2007 Havas, D. A., Glenberg, A. M., & Rinck, M. (2007). Emotion simulation during language comprehension. Psychonomic Bulletin & Review, 14(3), 436-441.
2008 Stel, M., van den Heuvel, C., & Smeets, R. C. (2008). Facial feedback mechanisms in autistic spectrum disorders. Journal of autism and developmental disorders, 38(7), 1250-1258.
2009 Ashton-James, C., Maddux, W. W., Galinsky, A. D., & Chartrand, T. L. Feeling Badly Makes Us More Who We Are: Negative Affect Strengthens Culturally Consistent Self-Construals.
2009 Topolinski, S., & Strack, F. (2009). The architecture of intuition: Fluency and affect determine intuitive judgments of semantic and visual coherence and judgments of grammaticality in artificial grammar learning. Journal of Experimental Psychology: General, 138(1), 39.
2010 Blaesi, S., & Wilson, M. (2010). The mirror reflects both ways: Action influences perception of others. Brain and cognition, 72(2), 306-309.
2013 Fernández-Abascal, E. G., & Díaz, M. D. M. (2013). Affective induction and creative thinking. Creativity Research Journal, 25(2), 213-221.

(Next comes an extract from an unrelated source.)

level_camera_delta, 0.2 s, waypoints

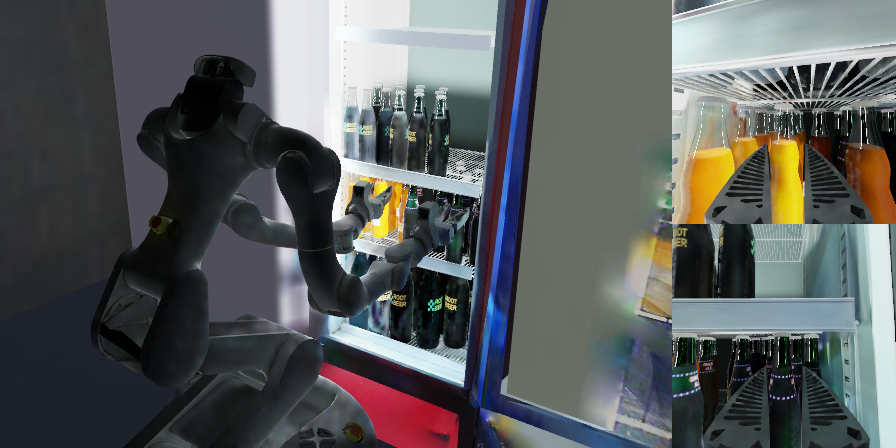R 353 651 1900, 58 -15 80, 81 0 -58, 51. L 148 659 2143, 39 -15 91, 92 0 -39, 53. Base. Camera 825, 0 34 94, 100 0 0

2013 Topolinski, S., & Deutsch, R. (2013). Phasic affective modulation of semantic priming. Journal of Experimental Psychology: Learning, Memory, and Cognition, 39(2), 414.
2014 Bilewicz, M., & Kogan, A. (2014). Embodying imagined contact: Facial feedback moderates the intergroup consequences of mental simulation. British Journal of Social Psychology, 53(2), 387-395.
2014 Chang, J., Zhang, M., Hitchman, G., Qiu, J., & Liu, Y. (2014). When you smile, you become happy: Evidence from resting state task-based fMRI. Biological psychology, 103, 100-106.
2015 Lobmaier, J. S., & Fischer, M. H. (2015). Facial feedback affects perceived intensity but not quality of emotional expressions. Brain sciences, 5(3), 357-368.
2015 Sel, A., Calvo-Merino, B., Tuettenberg, S., & Forster, B. (2015). When you smile, the world smiles at you: ERP evidence for self-expression effects on face processing. Social cognitive and affective neuroscience, 10(10), 1316-1322.
I have done a rough coding of the papers, entering them into the R-index work-sheet. It is very rough (considering that I have spent no more than 3 interrupted half-days on it), and should probably be looked over. But, this is roughly what they add:
Success Rate Obs. Power Inflation Rate R-Index
0,6875 0,587337408 0,100162592 0,487174815
It is a rather heterogeneous set of studies – although all of them include the smiling pen manipulation (ok, so one uses chopsticks). Outcomes vary.
It would be nice updating with these, one way or another.
Thank you very much. I will add these to the dataset and redo the analysis.
Hi Ase, I looked through these studies. All except one were actually in our database. I did not include them in the analysis for a number of reasons; mainly within-subject designs and studies with DV that are only tentatively related to experienced affect. I can do a sensitivity analysis, whether results change for this broader set of studies. Conclusion shouldn’t depend on selection of studies.
I figured it would be something like this. It wasn’t quite straightforward going through them (and, yes I noticed the repeated measures).
But, it leads me to another thought that I have had for a while, since I started looking through these last year, and that is that there is possibly a need to chart the methods and measures (and the varieties of methods and measures), because, as they say, the devil is in the details. It isn’t enough to extract effect sizes, because how we manipulate and measure matters
I really like Malte Elson’s effort with the flexible measures site because it really clarifies the varieties of manipulations and measures.